Last night, I said ‘buh-bye’ and she copied me. It was the first time I’ve ever heard her voice it was beautiful. They said she is probably at the end of her regression period and will just continue gaining skills from here. The Dr. said that one of her 2 1/2 yo’s who got her retts at 16 months has just learned to walk. We are hopeful.

January 21, 2010

It’s been a while! Some bullet points to keep you updated:

  • Grace has started her MDA (multiple disciplinary assessment) which is two weeks with occupational, physical and speech therapists and then in two weeks, we will have a feedback meeting which will include the therapists and her doctors. This is where they all tell us their ‘findings’ as a panel and tell us their plans and recommendations for her therapy/treatment.
  • MRI tomorrow.
  • Grace makes great strides every day. Yesterday and today, she is happy and engaged with us. She is screaming to get our attention (an ear piercing, yet very good sign). She is engaging in the eating process (making eye contact with her food and working with her mouth to get it off the spoon).
  • She has become attached to a couple of toys which she hasn’t ever done before now.

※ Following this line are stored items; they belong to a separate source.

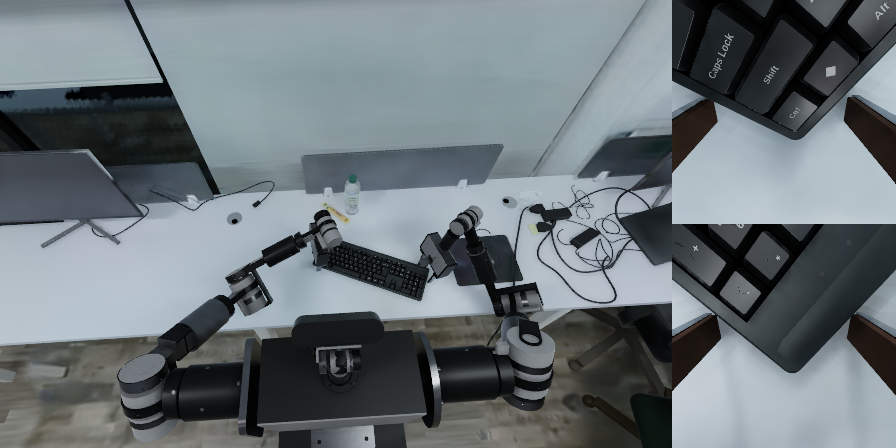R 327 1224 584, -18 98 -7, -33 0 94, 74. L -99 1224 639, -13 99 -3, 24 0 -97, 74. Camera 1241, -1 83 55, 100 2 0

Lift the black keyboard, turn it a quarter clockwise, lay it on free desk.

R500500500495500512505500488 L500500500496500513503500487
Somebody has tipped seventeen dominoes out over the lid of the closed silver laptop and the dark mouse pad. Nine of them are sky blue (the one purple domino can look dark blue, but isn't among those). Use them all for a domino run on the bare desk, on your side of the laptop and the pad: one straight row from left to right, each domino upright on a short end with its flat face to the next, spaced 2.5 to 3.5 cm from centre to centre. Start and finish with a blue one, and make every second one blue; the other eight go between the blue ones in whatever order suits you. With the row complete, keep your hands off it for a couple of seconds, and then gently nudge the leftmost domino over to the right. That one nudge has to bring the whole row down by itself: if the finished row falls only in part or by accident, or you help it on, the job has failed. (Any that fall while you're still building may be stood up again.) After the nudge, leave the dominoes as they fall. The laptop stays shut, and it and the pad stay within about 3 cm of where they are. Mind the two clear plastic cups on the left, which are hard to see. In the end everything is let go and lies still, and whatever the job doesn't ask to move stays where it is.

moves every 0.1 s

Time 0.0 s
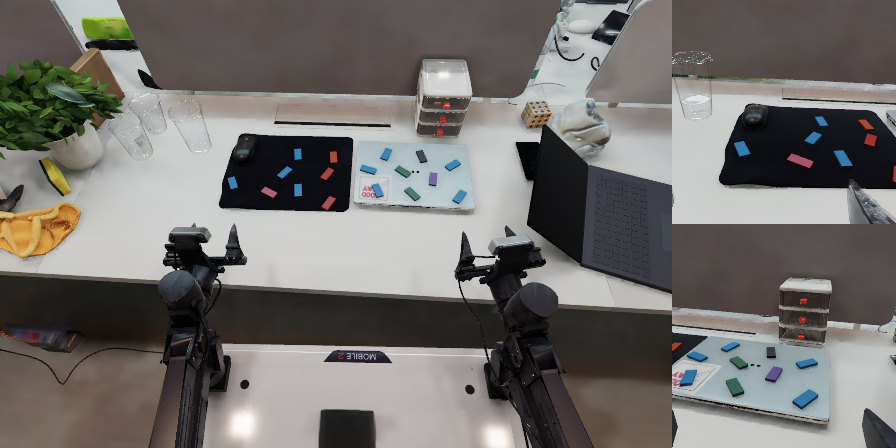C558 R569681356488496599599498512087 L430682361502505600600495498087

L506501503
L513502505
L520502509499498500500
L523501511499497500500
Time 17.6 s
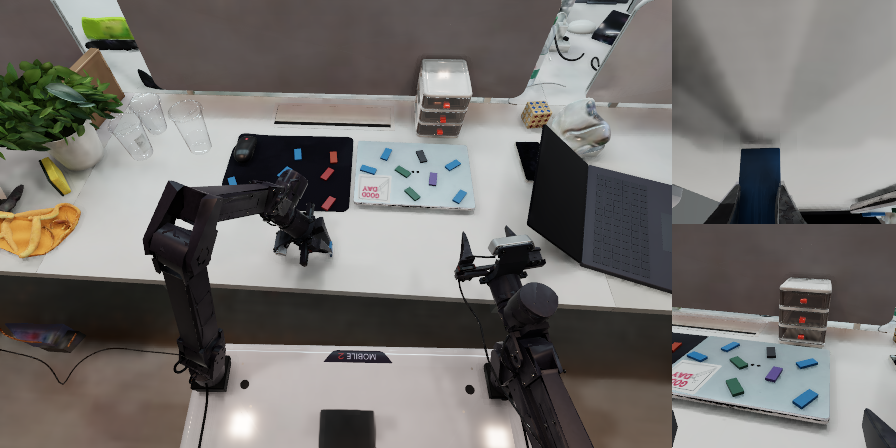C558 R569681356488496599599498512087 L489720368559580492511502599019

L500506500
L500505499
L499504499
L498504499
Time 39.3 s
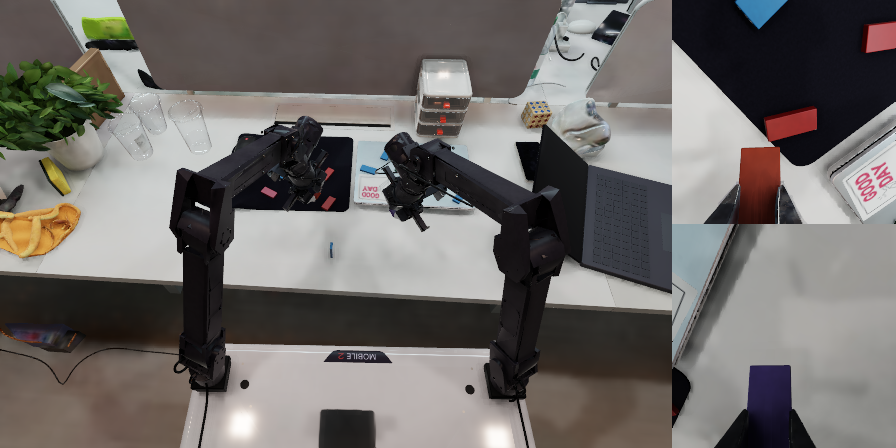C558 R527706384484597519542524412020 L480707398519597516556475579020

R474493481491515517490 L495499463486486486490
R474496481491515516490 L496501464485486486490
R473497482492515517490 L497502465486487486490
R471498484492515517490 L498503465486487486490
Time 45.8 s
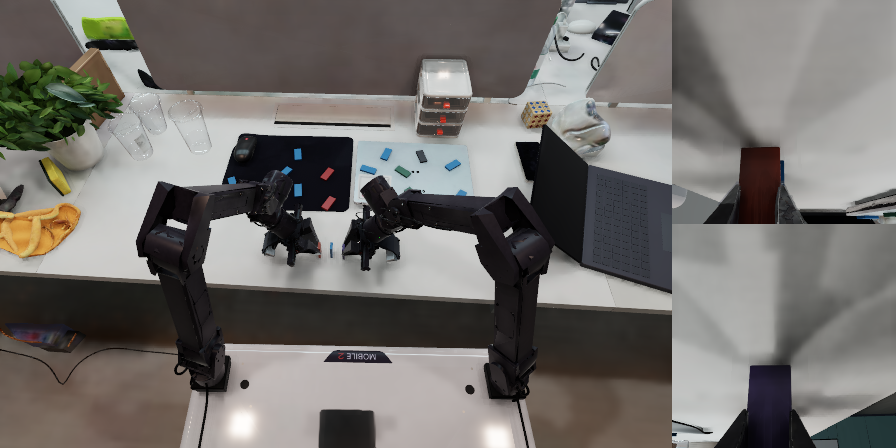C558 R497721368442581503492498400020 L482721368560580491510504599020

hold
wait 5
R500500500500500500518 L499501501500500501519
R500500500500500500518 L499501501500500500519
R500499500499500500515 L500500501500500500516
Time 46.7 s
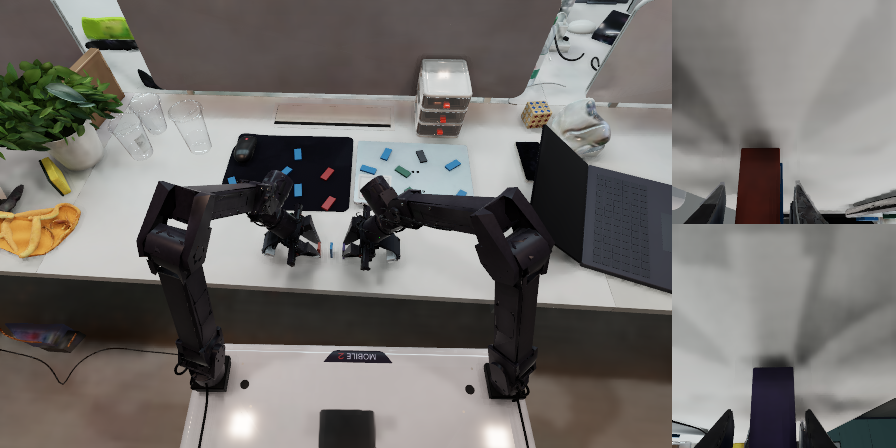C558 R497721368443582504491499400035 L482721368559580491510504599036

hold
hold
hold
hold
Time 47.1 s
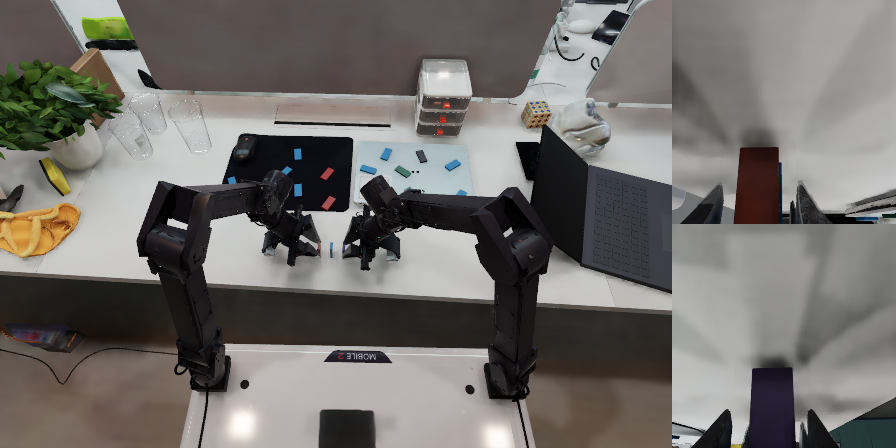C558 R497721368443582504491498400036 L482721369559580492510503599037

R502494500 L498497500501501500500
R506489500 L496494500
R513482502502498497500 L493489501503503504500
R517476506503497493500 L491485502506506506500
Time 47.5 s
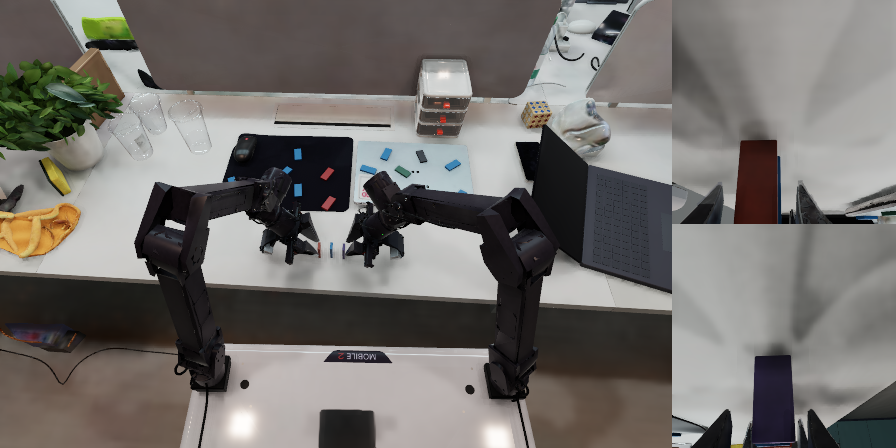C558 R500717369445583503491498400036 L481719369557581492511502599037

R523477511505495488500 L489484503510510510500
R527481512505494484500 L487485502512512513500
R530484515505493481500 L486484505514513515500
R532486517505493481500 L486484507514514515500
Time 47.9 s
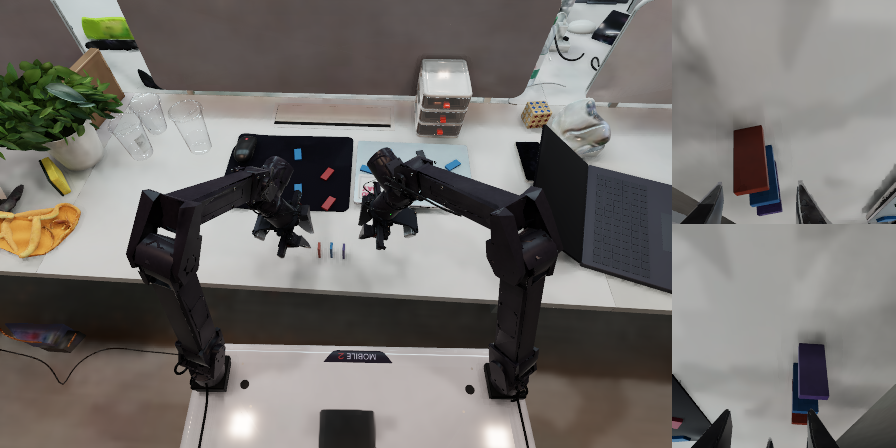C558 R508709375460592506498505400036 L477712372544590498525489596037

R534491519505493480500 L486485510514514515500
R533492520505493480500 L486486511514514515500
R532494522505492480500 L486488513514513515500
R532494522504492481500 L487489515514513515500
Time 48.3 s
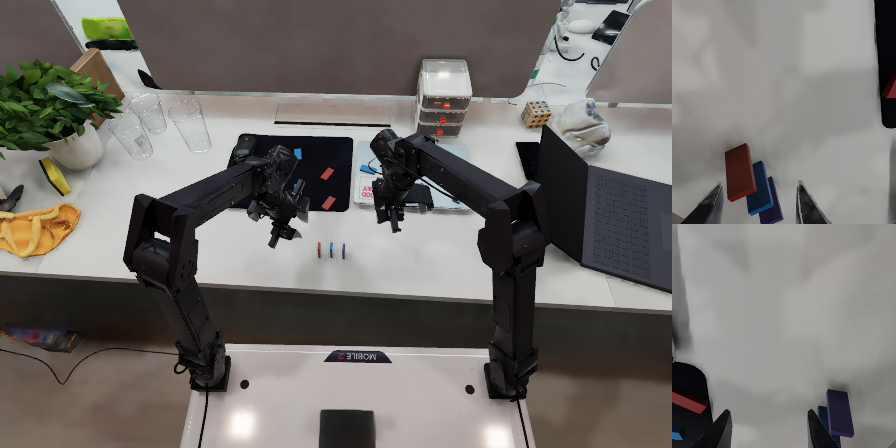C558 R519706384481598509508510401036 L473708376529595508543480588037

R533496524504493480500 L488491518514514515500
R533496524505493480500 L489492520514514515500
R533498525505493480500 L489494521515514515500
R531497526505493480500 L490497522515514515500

I’m sure there’s more that I’m forgetting. Will write more after the MRI.

Feb 17, 2010

Wow it’s been a while.

Let me see…updates. Oh, yes…we decided to put the boys in school (!!) It’s not the life I’d planned, but then again I didn’t plan Rett Syndrome either so I’m just going with the flow.

2smlrGrace’s 3 weeks MDA (multiple disciplinary assessment) is over now and the verdict? She’s floppy. No joke. So now she’s been officially recommended speech, occupational and physical therapies and portage service. We’re also waiting for equipment for her. A special chair and a standing frame which looks a lot like a torture device to strap her into a standing position for a certain amount of time per day.

Her MRI came back normal so they’re just putting her ‘extreme hypotonia’ (floppiness) down to the fact that her Rett began at the extremely young age. Her Dr hasn’t ever had a patient whose Rett began as early as did Grace’s so she finds this all quite interesting.

Grace has been crying for 3 hours every night starting at 1am for 5 nights now. Inconsolable crying. I’m soooo tired.